Eligibility Criteria

Sex
FEMALE
Age
18 Years - N/A
Healthy Volunteers
Not accepted

Interventions

  • epirubicin - cyclophosphamide / docetaxel — DRUG
  • epirubicin - cyclophosphamide / docetaxel + bevacizumab — DRUG
  • paclitaxel — DRUG
  • paclitaxel + everolimus (RAD001) — DRUG
  • epirubicin - cyclophosphamide / docetaxel + trastuzumab — DRUG
  • epirubicin - cyclophosphamide / docetaxel + lapatinib — DRUG

Study Details

Anthracycline-taxane based chemotherapy regimens are recommended mainly by current guidelines for neoadjuvant application of systemic treatment. The addition of other cytotoxic agents, e.g. antimetabolites, vincaalkaloids, or platinum salts resulted in marginal increase in efficacy, but was associated also with an increase in toxicity.

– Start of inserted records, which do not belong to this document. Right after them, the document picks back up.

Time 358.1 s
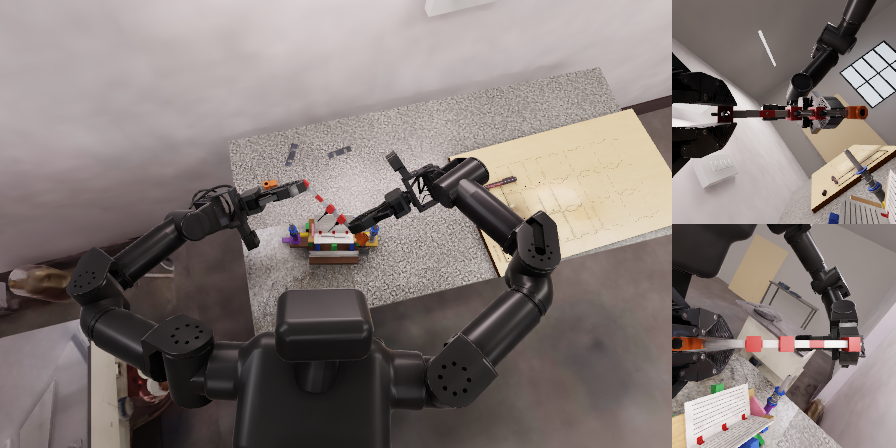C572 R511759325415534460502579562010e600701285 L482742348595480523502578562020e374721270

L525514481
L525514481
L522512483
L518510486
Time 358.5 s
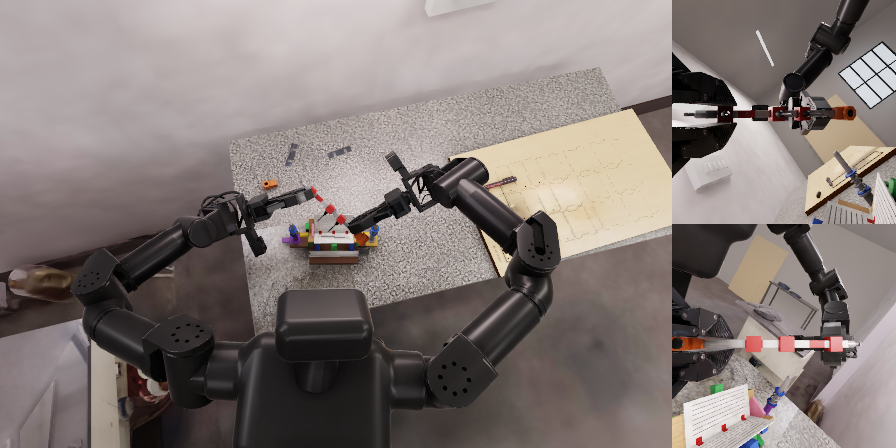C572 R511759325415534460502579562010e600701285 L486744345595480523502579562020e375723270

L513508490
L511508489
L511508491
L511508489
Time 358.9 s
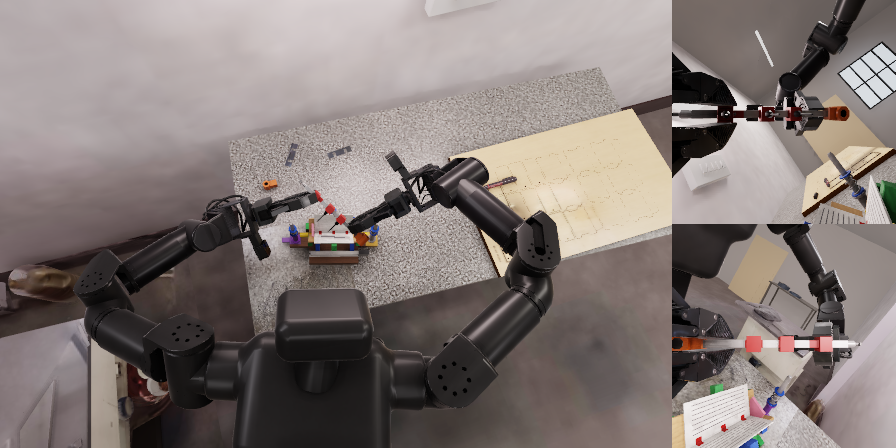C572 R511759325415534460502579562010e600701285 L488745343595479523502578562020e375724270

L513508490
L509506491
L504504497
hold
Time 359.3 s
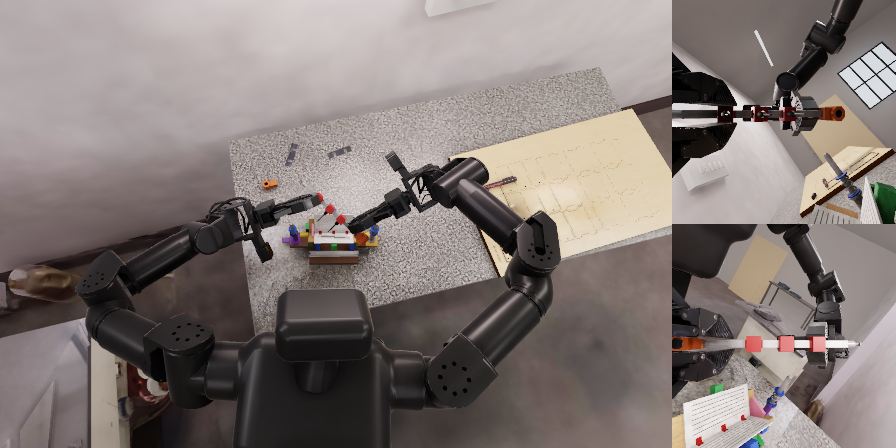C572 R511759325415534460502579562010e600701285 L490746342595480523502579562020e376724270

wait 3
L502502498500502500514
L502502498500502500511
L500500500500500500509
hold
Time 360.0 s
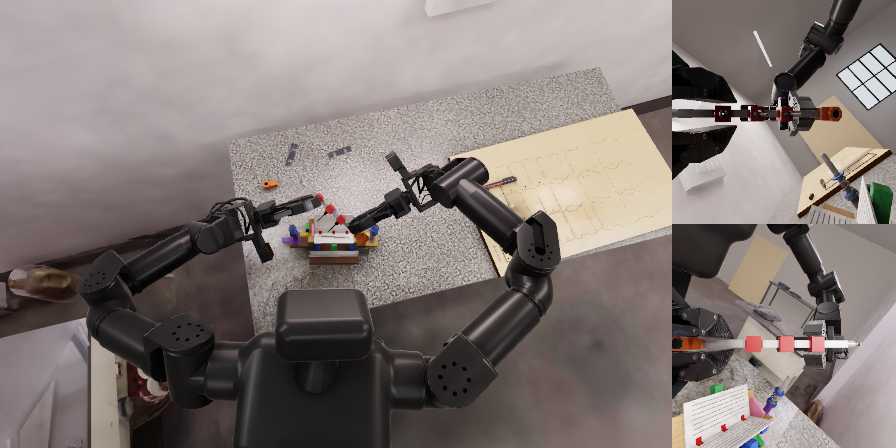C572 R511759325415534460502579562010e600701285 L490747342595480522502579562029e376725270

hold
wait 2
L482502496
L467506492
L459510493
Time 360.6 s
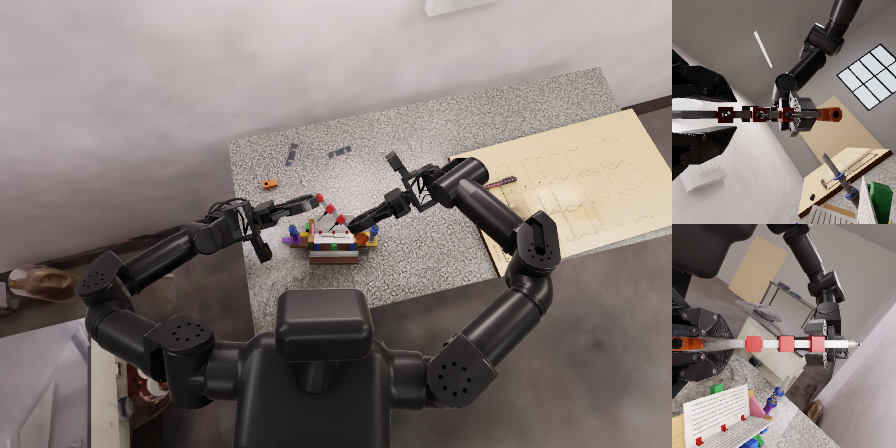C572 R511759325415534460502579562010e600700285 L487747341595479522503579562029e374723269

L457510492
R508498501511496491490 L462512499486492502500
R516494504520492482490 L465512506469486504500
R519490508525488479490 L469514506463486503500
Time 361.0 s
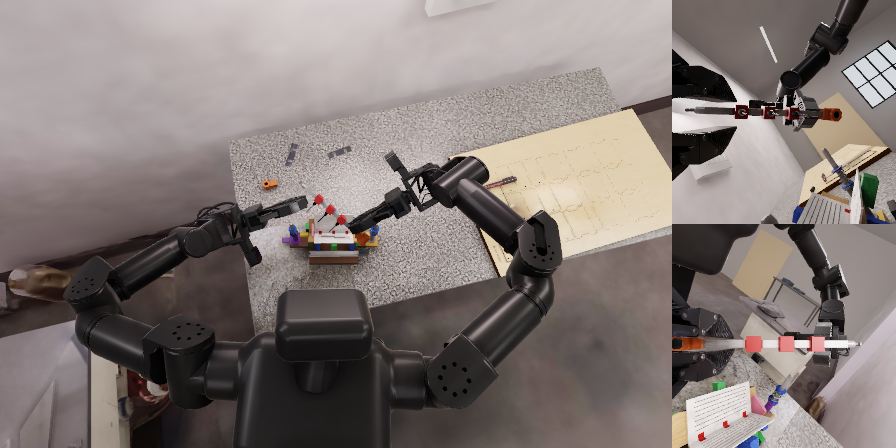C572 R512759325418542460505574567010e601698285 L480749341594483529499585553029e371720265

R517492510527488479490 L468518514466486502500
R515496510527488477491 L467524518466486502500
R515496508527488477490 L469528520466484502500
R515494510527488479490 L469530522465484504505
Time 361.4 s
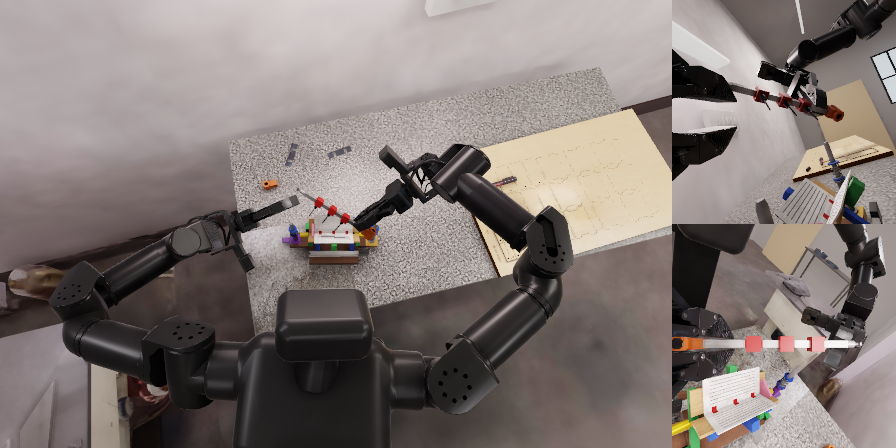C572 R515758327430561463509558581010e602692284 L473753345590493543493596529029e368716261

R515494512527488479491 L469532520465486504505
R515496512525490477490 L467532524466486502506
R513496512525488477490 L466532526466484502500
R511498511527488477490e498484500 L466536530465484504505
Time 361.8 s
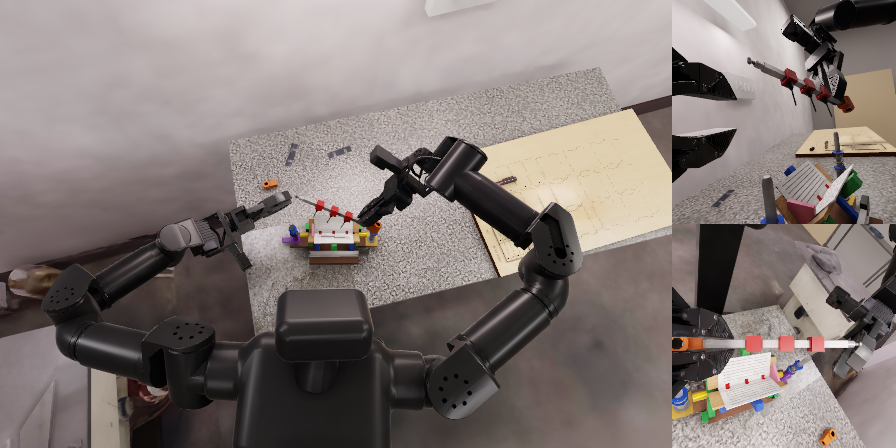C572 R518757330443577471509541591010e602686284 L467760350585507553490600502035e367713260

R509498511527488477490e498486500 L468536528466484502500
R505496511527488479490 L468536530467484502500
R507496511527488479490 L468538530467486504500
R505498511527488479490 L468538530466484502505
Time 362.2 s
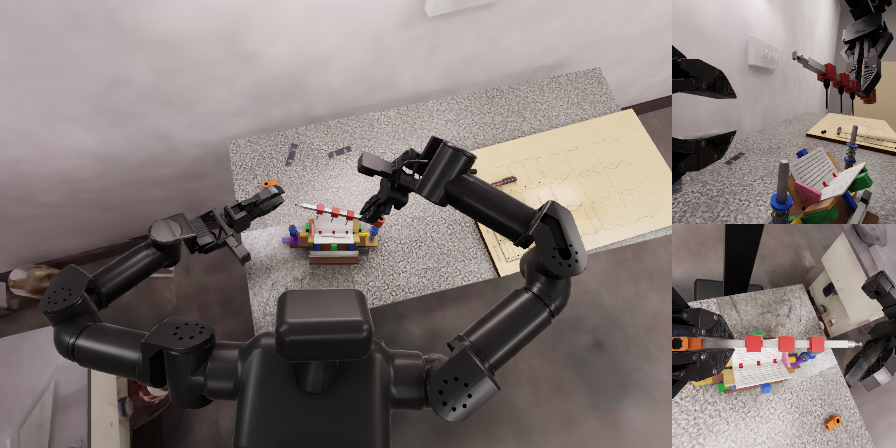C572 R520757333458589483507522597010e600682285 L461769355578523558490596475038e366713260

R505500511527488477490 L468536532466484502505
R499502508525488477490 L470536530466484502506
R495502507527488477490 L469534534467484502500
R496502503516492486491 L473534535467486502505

Recently, only the addition of the Her-2 antibody trastuzumab has significantly improved pathologic response rate. Therefore, two major strategies are followed in current research projects: * To improve the selection of patients according to their tumors' sensitivity to chemotherapy. * To implement small molecules with specific mechanism of action. Within the GeparQuinto trial, the first strategy is followed by: * The PREDICT substudy. A gene signature specific for the response to anthracyclines and taxanes will be prospectively evaluated for its ability to identify patients with chance higher than 50% for a pCR. The results may leed to a better risk-benefit ratio for the use of conventional chemotherapy. * Adapting further chemotherapy to the response of the tumor to the first couple of chemotherapy cycles. Based on the previous experience made by the GeparTrio study, patients not responding early have a low chance to respond with a pCR irrespective of the type of chemotherapy. So, if further chemotherapy is planned, therapy should be selected according to a favorable toxicity profile. The second strategy is followed by investigating in three parallel group comparisons the efficiency of three distinct small molecules which appear to be generally active in breast cancer: * Bevacizumab, an inhibitor of the VEGF pathway targeting tumor neo-angiogenesis. * Lapatinib, an inhibitor of the Her-1 and Her-2 receptor tyrosine kinase. * RAD001 (Everolimus), an inhibitor of the mTOR molecule, a central controller of tumor cell growth and angiogenesis and chemosensitizer. Treatment for patients participating in the GeparQuinto study will be allocated according to the Her-2 status of the tumor as well as according to the sonographic response after the first 4 cycles of treatment. Experimental therapy with bevacizumab, lapatinib, and everolimus (RAD001) will be randomly added in distinct settings.

Key Dates

Start date
Oct 31, 2007
Status verified
Feb 2016
Primary completion
Aug 31, 2011
Completion
Oct 31, 2015

Study Design

Enrollment
2,600 participants (actual)
Allocation
RANDOMIZED
Intervention model
PARALLEL
Primary purpose
TREATMENT

Arms

  • Experimental: 1
    EC-T
  • Experimental: 2
    EC-T +/- B
  • Experimental: 3
    Pw
  • Experimental: 4
    Pw + RAD001
  • Experimental: 5
    EC-T + H
  • Experimental: 6
    EC-T + L

Primary Outcome Measure

To compare the pCR rates of neoadjuvant treatment in all 3 Settings [ Time Frame: 2009 ]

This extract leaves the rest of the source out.